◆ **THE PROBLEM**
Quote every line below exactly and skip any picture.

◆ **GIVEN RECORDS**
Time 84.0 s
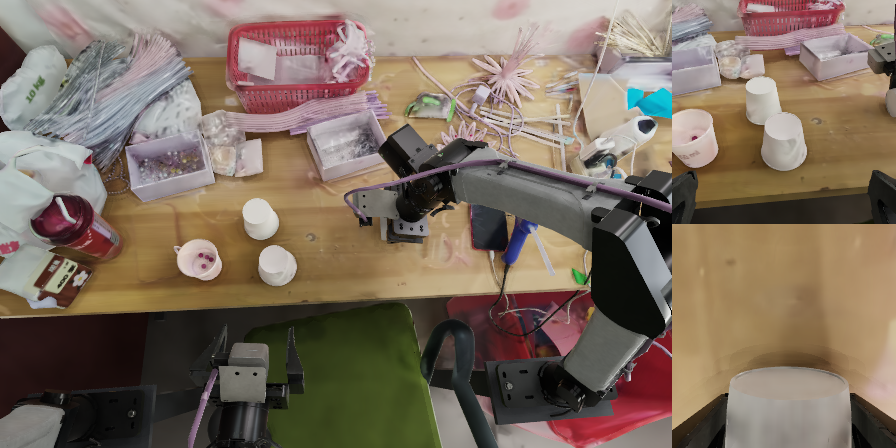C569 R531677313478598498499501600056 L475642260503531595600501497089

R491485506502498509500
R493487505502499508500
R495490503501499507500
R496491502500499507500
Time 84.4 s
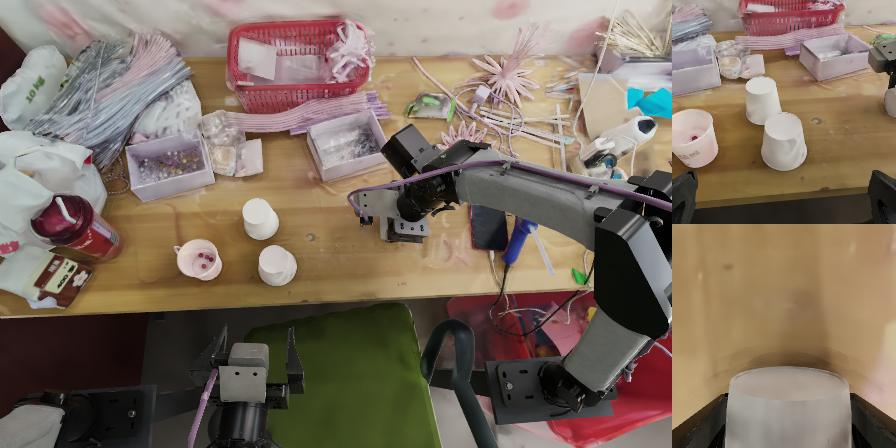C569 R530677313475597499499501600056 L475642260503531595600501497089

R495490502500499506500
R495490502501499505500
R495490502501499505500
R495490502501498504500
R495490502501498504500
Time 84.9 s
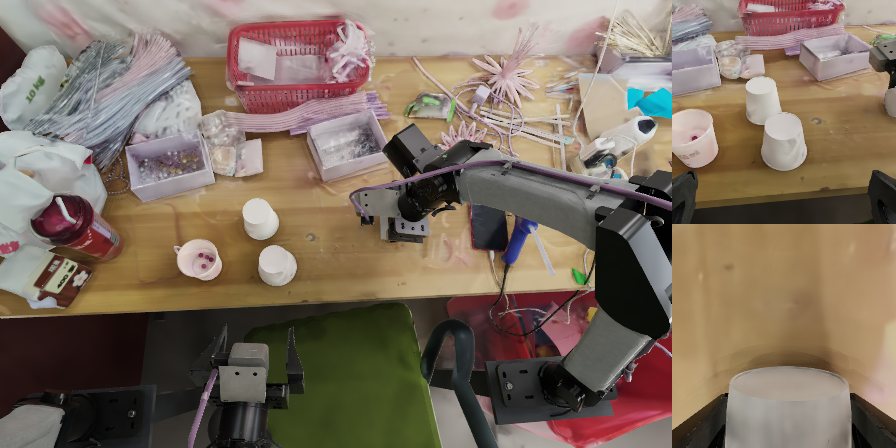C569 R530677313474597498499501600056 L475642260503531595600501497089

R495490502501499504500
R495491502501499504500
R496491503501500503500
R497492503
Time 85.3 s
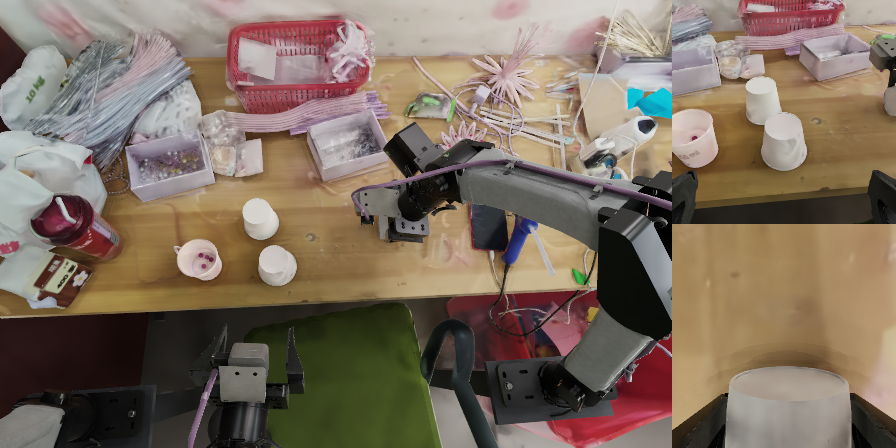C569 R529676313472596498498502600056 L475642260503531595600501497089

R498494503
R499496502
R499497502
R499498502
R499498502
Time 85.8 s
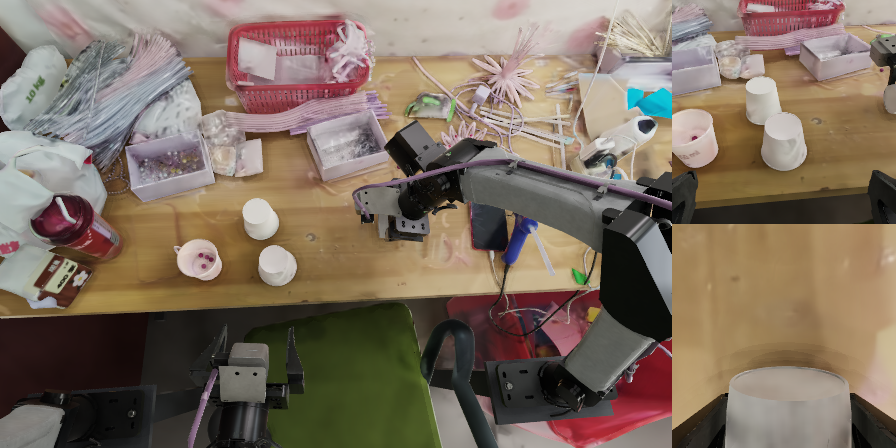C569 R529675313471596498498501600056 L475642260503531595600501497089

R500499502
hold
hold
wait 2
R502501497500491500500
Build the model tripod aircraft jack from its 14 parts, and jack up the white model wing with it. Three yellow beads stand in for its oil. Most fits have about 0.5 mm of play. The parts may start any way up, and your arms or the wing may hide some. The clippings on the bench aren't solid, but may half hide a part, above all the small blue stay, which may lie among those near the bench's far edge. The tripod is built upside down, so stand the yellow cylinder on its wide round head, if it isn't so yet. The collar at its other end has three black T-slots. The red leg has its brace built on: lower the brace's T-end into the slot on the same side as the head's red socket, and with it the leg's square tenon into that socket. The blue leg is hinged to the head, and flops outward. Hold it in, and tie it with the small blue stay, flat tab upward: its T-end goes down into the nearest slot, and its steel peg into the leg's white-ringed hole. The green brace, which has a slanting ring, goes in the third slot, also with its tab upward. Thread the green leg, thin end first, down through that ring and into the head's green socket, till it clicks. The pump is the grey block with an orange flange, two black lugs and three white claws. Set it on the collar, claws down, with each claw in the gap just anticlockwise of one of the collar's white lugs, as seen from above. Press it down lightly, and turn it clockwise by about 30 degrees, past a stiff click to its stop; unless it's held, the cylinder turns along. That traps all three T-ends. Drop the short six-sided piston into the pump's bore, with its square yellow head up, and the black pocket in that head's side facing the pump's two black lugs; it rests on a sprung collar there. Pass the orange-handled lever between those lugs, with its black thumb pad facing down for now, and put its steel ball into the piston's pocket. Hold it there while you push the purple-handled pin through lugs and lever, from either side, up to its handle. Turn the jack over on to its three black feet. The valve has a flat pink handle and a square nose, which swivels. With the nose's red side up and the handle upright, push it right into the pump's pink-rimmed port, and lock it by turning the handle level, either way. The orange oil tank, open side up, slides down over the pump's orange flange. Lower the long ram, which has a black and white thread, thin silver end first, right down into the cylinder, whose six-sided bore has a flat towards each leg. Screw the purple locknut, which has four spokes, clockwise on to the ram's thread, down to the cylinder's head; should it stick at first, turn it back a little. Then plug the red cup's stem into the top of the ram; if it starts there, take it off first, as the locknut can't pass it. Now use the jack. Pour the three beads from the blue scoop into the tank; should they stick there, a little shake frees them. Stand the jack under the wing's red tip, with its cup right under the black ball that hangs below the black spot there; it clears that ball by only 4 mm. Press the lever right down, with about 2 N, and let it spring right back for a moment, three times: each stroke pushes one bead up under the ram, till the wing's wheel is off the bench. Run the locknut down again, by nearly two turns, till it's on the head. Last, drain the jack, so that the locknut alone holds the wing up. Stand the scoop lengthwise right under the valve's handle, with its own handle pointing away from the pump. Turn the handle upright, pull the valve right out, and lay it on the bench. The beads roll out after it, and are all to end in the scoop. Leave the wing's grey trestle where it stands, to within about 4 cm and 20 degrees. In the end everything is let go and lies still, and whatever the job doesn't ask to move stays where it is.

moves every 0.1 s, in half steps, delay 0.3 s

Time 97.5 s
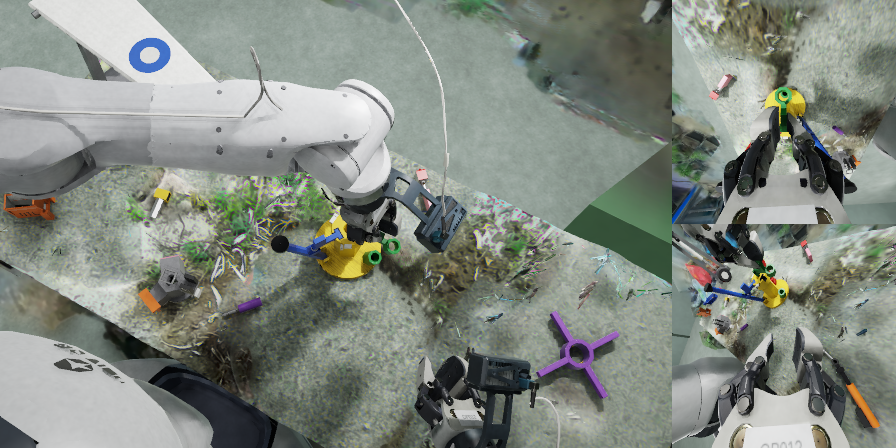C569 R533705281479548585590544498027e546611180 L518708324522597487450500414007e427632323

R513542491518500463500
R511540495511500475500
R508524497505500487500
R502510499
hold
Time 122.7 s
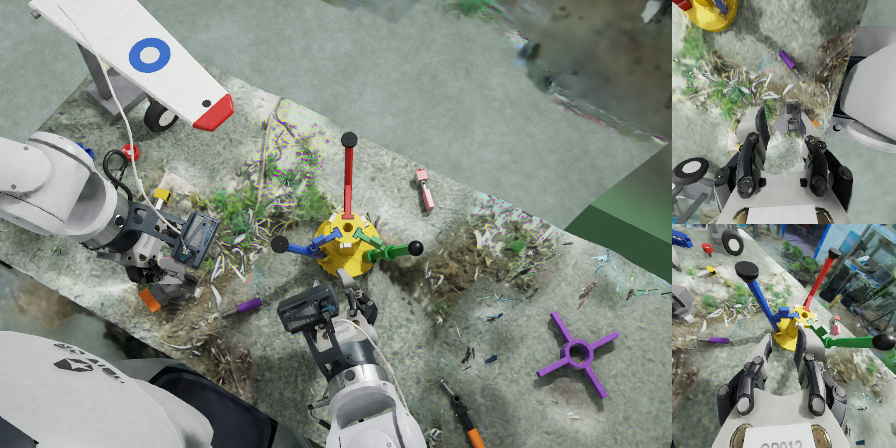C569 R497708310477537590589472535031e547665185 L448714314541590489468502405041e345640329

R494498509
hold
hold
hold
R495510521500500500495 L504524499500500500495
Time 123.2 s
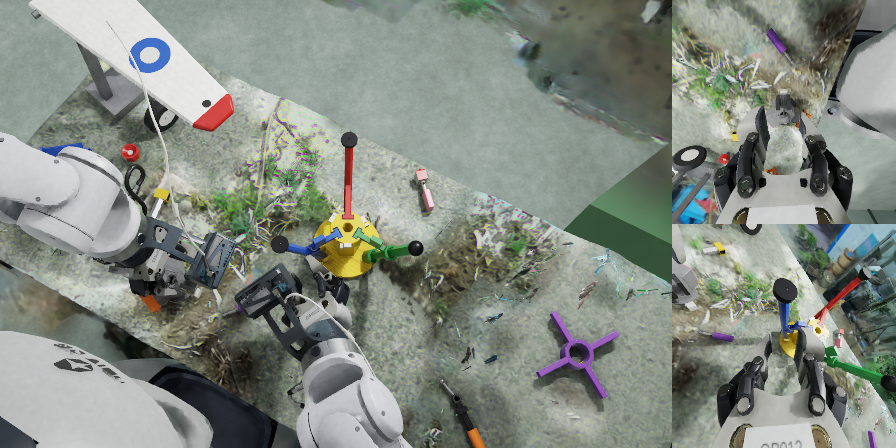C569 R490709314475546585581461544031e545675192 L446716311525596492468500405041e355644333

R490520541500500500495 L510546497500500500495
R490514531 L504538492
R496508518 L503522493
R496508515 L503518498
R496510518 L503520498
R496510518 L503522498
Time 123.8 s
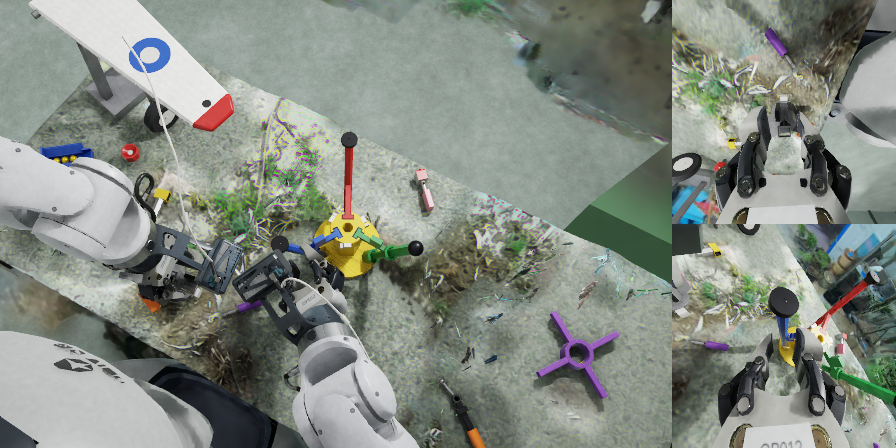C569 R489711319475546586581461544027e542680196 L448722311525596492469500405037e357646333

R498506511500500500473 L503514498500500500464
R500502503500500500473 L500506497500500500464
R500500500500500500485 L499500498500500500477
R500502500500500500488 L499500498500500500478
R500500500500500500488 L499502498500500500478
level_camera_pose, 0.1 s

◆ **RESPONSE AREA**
Time 84.0 s
C569 R531677313478598498499501600056 L475642260503531595600501497089

R491485506502498509500
R493487505502499508500
R495490503501499507500
R496491502500499507500
Time 84.4 s
C569 R530677313475597499499501600056 L475642260503531595600501497089

R495490502500499506500
R495490502501499505500
R495490502501499505500
R495490502501498504500
R495490502501498504500
Time 84.9 s
C569 R530677313474597498499501600056 L475642260503531595600501497089

R495490502501499504500
R495491502501499504500
R496491503501500503500
R497492503
Time 85.3 s
C569 R529676313472596498498502600056 L475642260503531595600501497089

R498494503
R499496502
R499497502
R499498502
R499498502
Time 85.8 s
C569 R529675313471596498498501600056 L475642260503531595600501497089

R500499502
hold
hold
wait 2
R502501497500491500500
Build the model tripod aircraft jack from its 14 parts, and jack up the white model wing with it. Three yellow beads stand in for its oil. Most fits have about 0.5 mm of play. The parts may start any way up, and your arms or the wing may hide some. The clippings on the bench aren't solid, but may half hide a part, above all the small blue stay, which may lie among those near the bench's far edge. The tripod is built upside down, so stand the yellow cylinder on its wide round head, if it isn't so yet. The collar at its other end has three black T-slots. The red leg has its brace built on: lower the brace's T-end into the slot on the same side as the head's red socket, and with it the leg's square tenon into that socket. The blue leg is hinged to the head, and flops outward. Hold it in, and tie it with the small blue stay, flat tab upward: its T-end goes down into the nearest slot, and its steel peg into the leg's white-ringed hole. The green brace, which has a slanting ring, goes in the third slot, also with its tab upward. Thread the green leg, thin end first, down through that ring and into the head's green socket, till it clicks. The pump is the grey block with an orange flange, two black lugs and three white claws. Set it on the collar, claws down, with each claw in the gap just anticlockwise of one of the collar's white lugs, as seen from above. Press it down lightly, and turn it clockwise by about 30 degrees, past a stiff click to its stop; unless it's held, the cylinder turns along. That traps all three T-ends. Drop the short six-sided piston into the pump's bore, with its square yellow head up, and the black pocket in that head's side facing the pump's two black lugs; it rests on a sprung collar there. Pass the orange-handled lever between those lugs, with its black thumb pad facing down for now, and put its steel ball into the piston's pocket. Hold it there while you push the purple-handled pin through lugs and lever, from either side, up to its handle. Turn the jack over on to its three black feet. The valve has a flat pink handle and a square nose, which swivels. With the nose's red side up and the handle upright, push it right into the pump's pink-rimmed port, and lock it by turning the handle level, either way. The orange oil tank, open side up, slides down over the pump's orange flange. Lower the long ram, which has a black and white thread, thin silver end first, right down into the cylinder, whose six-sided bore has a flat towards each leg. Screw the purple locknut, which has four spokes, clockwise on to the ram's thread, down to the cylinder's head; should it stick at first, turn it back a little. Then plug the red cup's stem into the top of the ram; if it starts there, take it off first, as the locknut can't pass it. Now use the jack. Pour the three beads from the blue scoop into the tank; should they stick there, a little shake frees them. Stand the jack under the wing's red tip, with its cup right under the black ball that hangs below the black spot there; it clears that ball by only 4 mm. Press the lever right down, with about 2 N, and let it spring right back for a moment, three times: each stroke pushes one bead up under the ram, till the wing's wheel is off the bench. Run the locknut down again, by nearly two turns, till it's on the head. Last, drain the jack, so that the locknut alone holds the wing up. Stand the scoop lengthwise right under the valve's handle, with its own handle pointing away from the pump. Turn the handle upright, pull the valve right out, and lay it on the bench. The beads roll out after it, and are all to end in the scoop. Leave the wing's grey trestle where it stands, to within about 4 cm and 20 degrees. In the end everything is let go and lies still, and whatever the job doesn't ask to move stays where it is.

moves every 0.1 s, in half steps, delay 0.3 s

Time 97.5 s
C569 R533705281479548585590544498027e546611180 L518708324522597487450500414007e427632323

R513542491518500463500
R511540495511500475500
R508524497505500487500
R502510499
hold
Time 122.7 s
C569 R497708310477537590589472535031e547665185 L448714314541590489468502405041e345640329

R494498509
hold
hold
hold
R495510521500500500495 L504524499500500500495
Time 123.2 s
C569 R490709314475546585581461544031e545675192 L446716311525596492468500405041e355644333

R490520541500500500495 L510546497500500500495
R490514531 L504538492
R496508518 L503522493
R496508515 L503518498
R496510518 L503520498
R496510518 L503522498
Time 123.8 s
C569 R489711319475546586581461544027e542680196 L448722311525596492469500405037e357646333

R498506511500500500473 L503514498500500500464
R500502503500500500473 L500506497500500500464
R500500500500500500485 L499500498500500500477
R500502500500500500488 L499500498500500500478
R500500500500500500488 L499502498500500500478
level_camera_pose, 0.1 s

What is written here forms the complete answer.